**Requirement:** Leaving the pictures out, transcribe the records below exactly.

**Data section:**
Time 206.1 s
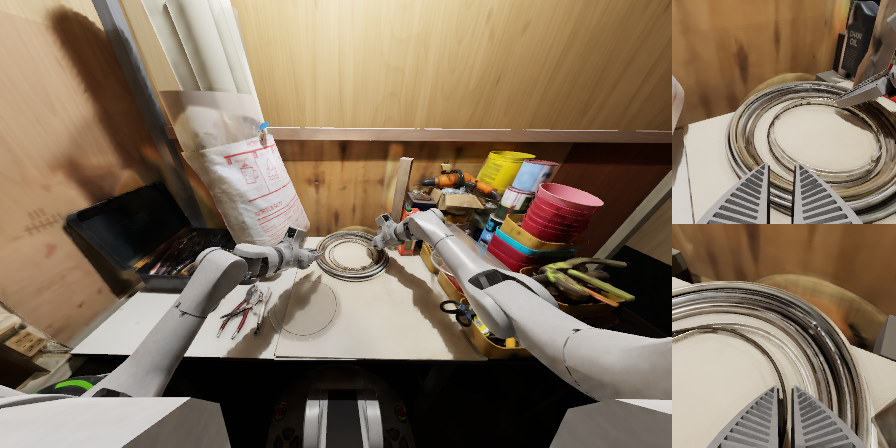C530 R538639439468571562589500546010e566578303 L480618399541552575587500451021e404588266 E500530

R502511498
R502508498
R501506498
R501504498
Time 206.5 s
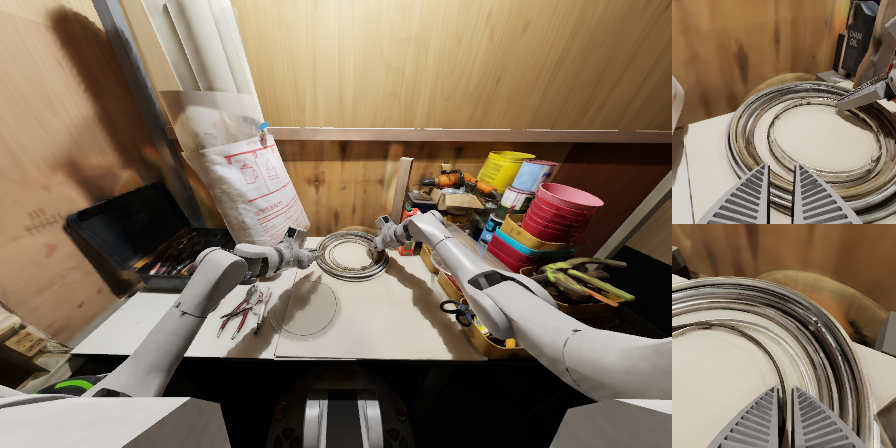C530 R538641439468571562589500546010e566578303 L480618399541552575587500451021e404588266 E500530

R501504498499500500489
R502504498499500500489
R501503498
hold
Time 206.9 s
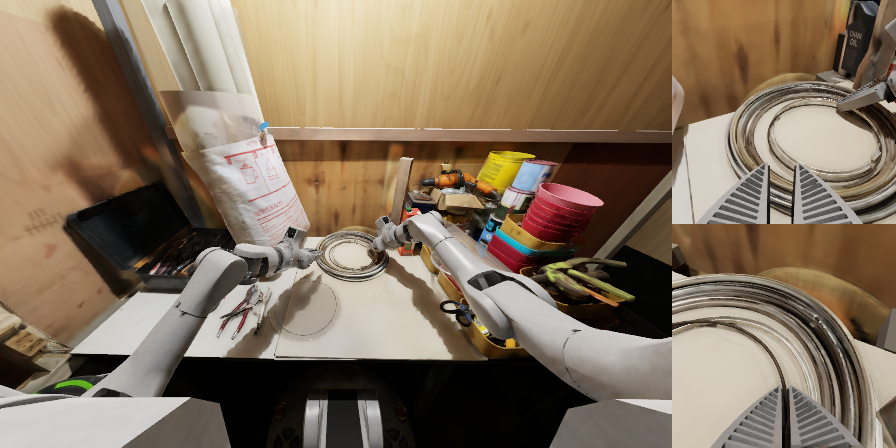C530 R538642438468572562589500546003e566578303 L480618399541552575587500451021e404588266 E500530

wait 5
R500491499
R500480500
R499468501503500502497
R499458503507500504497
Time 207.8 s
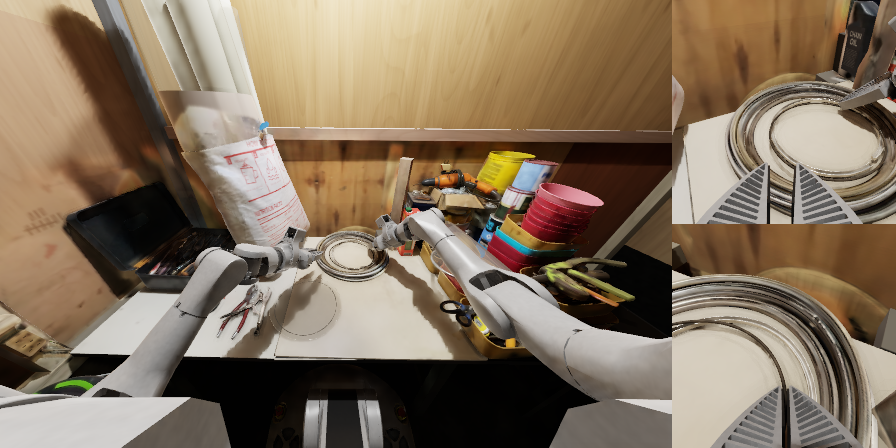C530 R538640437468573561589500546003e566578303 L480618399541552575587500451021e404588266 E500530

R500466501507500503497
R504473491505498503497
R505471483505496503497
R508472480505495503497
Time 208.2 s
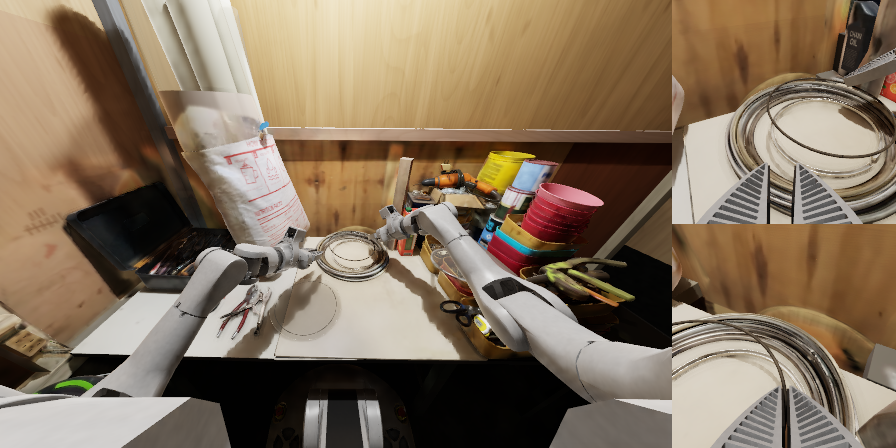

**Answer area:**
Time 206.1 s
C530 R538639439468571562589500546010e566578303 L480618399541552575587500451021e404588266 E500530

R502511498
R502508498
R501506498
R501504498
Time 206.5 s
C530 R538641439468571562589500546010e566578303 L480618399541552575587500451021e404588266 E500530

R501504498499500500489
R502504498499500500489
R501503498
hold
Time 206.9 s
C530 R538642438468572562589500546003e566578303 L480618399541552575587500451021e404588266 E500530

wait 5
R500491499
R500480500
R499468501503500502497
R499458503507500504497
Time 207.8 s
C530 R538640437468573561589500546003e566578303 L480618399541552575587500451021e404588266 E500530

R500466501507500503497
R504473491505498503497
R505471483505496503497
R508472480505495503497
Time 208.2 s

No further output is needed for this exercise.